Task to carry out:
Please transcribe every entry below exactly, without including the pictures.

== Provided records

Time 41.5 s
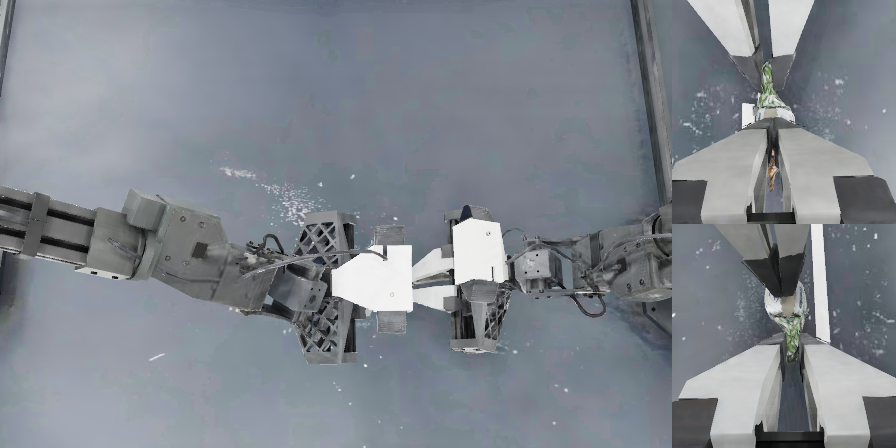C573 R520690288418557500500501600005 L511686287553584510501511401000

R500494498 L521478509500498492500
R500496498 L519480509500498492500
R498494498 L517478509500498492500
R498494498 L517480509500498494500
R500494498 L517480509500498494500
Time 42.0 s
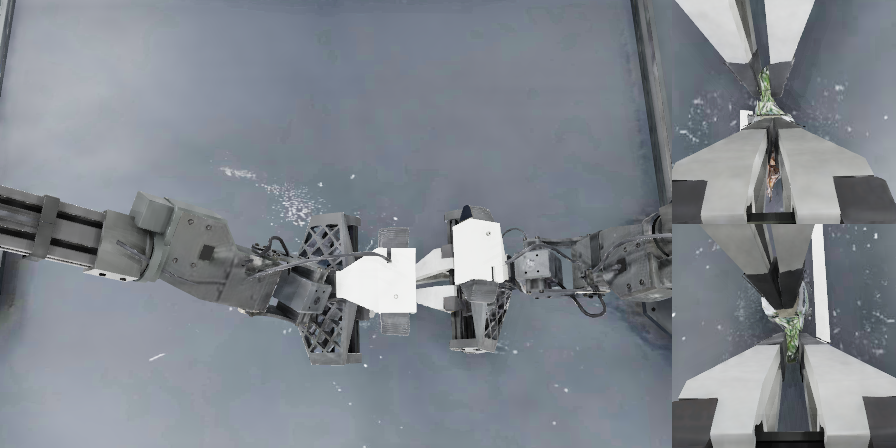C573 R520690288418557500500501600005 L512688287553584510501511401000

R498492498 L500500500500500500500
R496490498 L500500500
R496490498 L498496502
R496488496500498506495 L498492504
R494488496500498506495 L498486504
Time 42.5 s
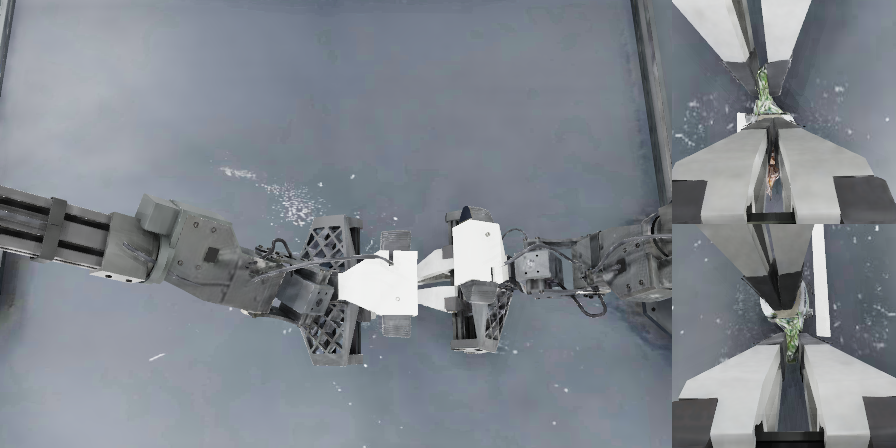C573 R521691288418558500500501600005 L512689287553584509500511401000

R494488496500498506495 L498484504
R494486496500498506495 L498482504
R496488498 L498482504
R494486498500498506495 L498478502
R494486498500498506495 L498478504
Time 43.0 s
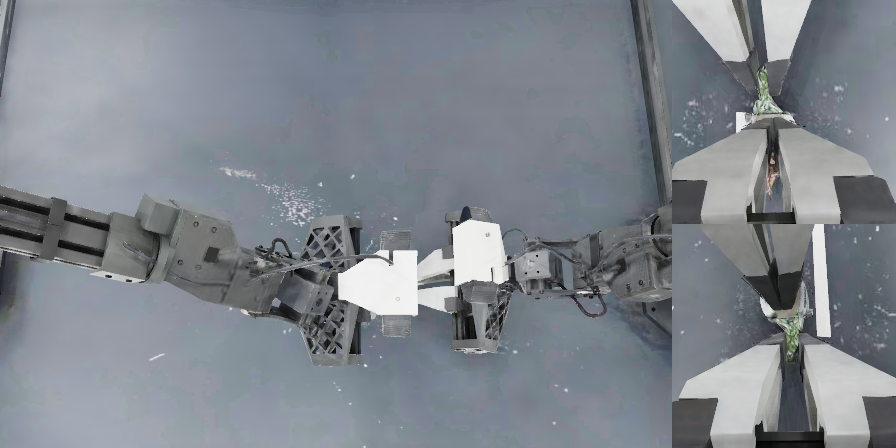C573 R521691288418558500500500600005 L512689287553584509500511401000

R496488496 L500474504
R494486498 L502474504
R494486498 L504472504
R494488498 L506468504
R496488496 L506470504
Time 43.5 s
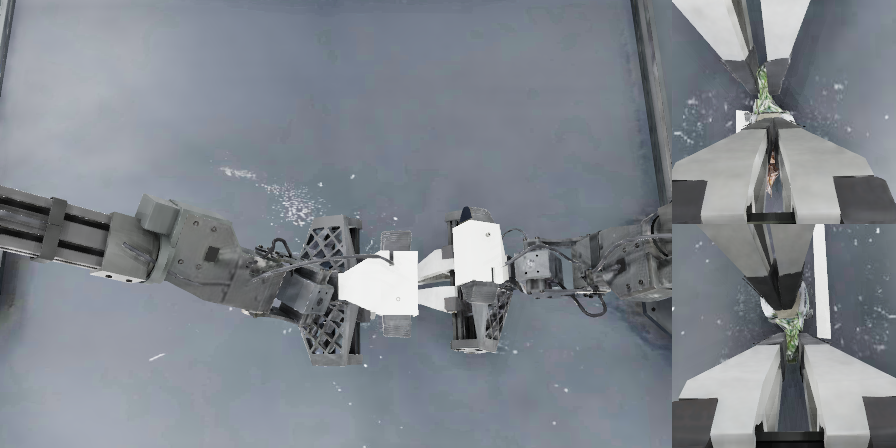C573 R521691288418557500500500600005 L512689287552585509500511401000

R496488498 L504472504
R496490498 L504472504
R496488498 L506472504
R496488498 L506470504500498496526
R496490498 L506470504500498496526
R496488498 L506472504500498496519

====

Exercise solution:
Time 41.5 s
C573 R520690288418557500500501600005 L511686287553584510501511401000

R500494498 L521478509500498492500
R500496498 L519480509500498492500
R498494498 L517478509500498492500
R498494498 L517480509500498494500
R500494498 L517480509500498494500
Time 42.0 s
C573 R520690288418557500500501600005 L512688287553584510501511401000

R498492498 L500500500500500500500
R496490498 L500500500
R496490498 L498496502
R496488496500498506495 L498492504
R494488496500498506495 L498486504
Time 42.5 s
C573 R521691288418558500500501600005 L512689287553584509500511401000

R494488496500498506495 L498484504
R494486496500498506495 L498482504
R496488498 L498482504
R494486498500498506495 L498478502
R494486498500498506495 L498478504
Time 43.0 s
C573 R521691288418558500500500600005 L512689287553584509500511401000

R496488496 L500474504
R494486498 L502474504
R494486498 L504472504
R494488498 L506468504
R496488496 L506470504
Time 43.5 s
C573 R521691288418557500500500600005 L512689287552585509500511401000

R496488498 L504472504
R496490498 L504472504
R496488498 L506472504
R496488498 L506470504500498496526
R496490498 L506470504500498496526
R496488498 L506472504500498496519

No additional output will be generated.